Responses to Holding's Dishonest Addendum
Addendum A: Holding's attempt to distinguish personal and corporate crossing is irrelevant for two obvious reasons: (1) the evidence from Caesar himself, Cicero, and every historian plainly says Caesar personally crossed with his army; and (2) no evidence whatsoever even hints at Caesar taking a different route to Rome than that taken by his army.Bayesian analysis confirms the conclusion. First, the "alternate route" theory has a lower prior probability. We know from many historical precedents that a charismatic leader embarking on treason would not likely leave his troops to their own devices, nor pit his main force against his most capable foe (Pompey) without his most capable leader and tactician in command (Caesar himself). Second, the "alternate route" theory makes the evidence we have less probable. All the eyewitnesses, contemporaries, and critical historians say Caesar was with and went with his army, and no hint or record survives of anything else. And the probability of his army maintaining loyalty and success (and thus achieving victory) without Caesar's leadership presence, especially when invading their own country and killing their own countrymen, is also lower (thanks to Paul Doland for inspiring this point). According to the formal logic of Bayes Theorem, a theory that has a lower prior probability than personal crossing and makes the evidence less probable than personal crossing will always have a lower final epistemic probability than personal crossing. Therefore, if we believe Caesar's army crossed the Rubicon, we must also believe Caesar personally crossed the Rubicon with his army, since that has an even greater probability of being true.
By analogy, Holding claims I "suggest that Jesus survived the crucifixion," but he fails to tell his readers that I actually found this very improbable--far less probable than many other theories, except miracle, for which we have no basis for assigning a higher prior probability (see Probability of Survival vs. Miracle). Thus, the possibility that Jesus survived the cross has a lower epistemic probability than other theories, hence even I concluded the "survival hypothesis" is not worth considering unless and until all other theories bearing a higher epistemic probability are eliminated.
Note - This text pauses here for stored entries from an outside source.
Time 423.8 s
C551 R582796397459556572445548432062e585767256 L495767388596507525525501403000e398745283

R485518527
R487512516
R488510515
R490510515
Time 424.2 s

The survival hypothesis is therefore as unworthy of credit as "Caesar took a different route than his army." And yet, unlike that theory, we do have some evidence supporting survival: being seen alive after being declared dead would certainly be cited as evidence of survival in a court of law, being taken down from the cross so early greatly magnifies the probability of survival, and so on. Yet even with that evidence in place (to which we have nothing comparable in the case of "Caesar taking a different route than his army"), survival is still too improbable to credit because other theories bear a higher epistemic probability. For exactly the same reason, "Caesar went with his army" has a higher final epistemic probability than "Caesar took a different route than his army." Since a less probable theory is ruled out by one more probable, we have no reason to consider whether Caesar took a different route. All the evidence we have more strongly supports personal crossing than not.
In his effort to make this distinction between corporate and personal crossing seem even remotely relevant, not only did Holding fail to tell his readers what I actually concluded about the survival hypothesis (which would have readily exposed why I consider the corporate-but-not-personal distinction irrelevant), he then repeatedly implies I sympathize with those who advance even more ridiculous theories about the origins of Christianity. This is the contemptible fallacy of "poisoning the well," another example of Holding's lack of honesty.
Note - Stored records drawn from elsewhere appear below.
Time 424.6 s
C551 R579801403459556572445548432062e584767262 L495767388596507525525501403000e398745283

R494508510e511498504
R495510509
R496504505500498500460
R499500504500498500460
Addendum B: On the question of Cicero's hostility to Caesar, Holding deploys at least four dirty tricks:
(1) When Holding says "we get no actual quote from any historian of Rome that says any such thing," i.e. that Cicero was Caesar's enemy, he is clearly implying none do. In actual fact, every historian who discusses the matter says Cicero was Caesar's enemy. But since I know Holding plays games with quotations by simply gainsaying anyone whose expert opinion I might care to cite, I pipped him at the post by going straight to the primary evidence itself, which is clear, unambiguous, and irrefutable. Let Holding find any real historian of Rome claiming anything else. He cannot. And he knows it. Will he admit it? Probably not.
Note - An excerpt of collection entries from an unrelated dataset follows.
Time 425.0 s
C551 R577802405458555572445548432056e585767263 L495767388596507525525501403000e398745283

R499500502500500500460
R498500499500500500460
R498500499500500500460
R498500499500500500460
(2) Holding then deceptively claims I demand "testimony from hostile witnesses for the Resurrection" when in fact I only said having "hostile or even neutral records" counts as better evidence than not having them. Thus, I said hostile or neutral, and I didn't "demand" it, I simply stated the fact that having it is better than not. The very first paragraph of my original rebuttal said, "The Resurrection could still be a better explanation of its evidence, but that is not the issue under debate here." Instead, Holding consistently ignores the point in dispute, which is whether we have as much evidence for one event as we have for another, not whether we have enough evidence to believe either.
(3) Holding willfully ignores my point that why Cicero was Caesar's enemy is what lends credibility to his testimony. Cicero had no religious or dogmatic motive to report the crossing. His salvation did not depend on it. He did not base his system of moral values on it, nor did he believe it would morally improve people who believed it. His participation in a society of friendship and support did not require affirming it. And he was not at all predisposed to believe it. To the contrary, it wasn't what he wanted to hear, nor is it what he expected. It dashed his very hopes, which were settled quite strongly on the contrary, that there would be no civil war. His letters make clear he was shocked and surprised by it. It is the very event that converted him from friend to enemy. That makes Cicero's testimony stronger than that of someone, for example, who thought he would benefit strategically by spreading propaganda about a crossing that hadn't occurred, or someone who believed that affirming it would secure him an eternal life in paradise, or turn people back to God.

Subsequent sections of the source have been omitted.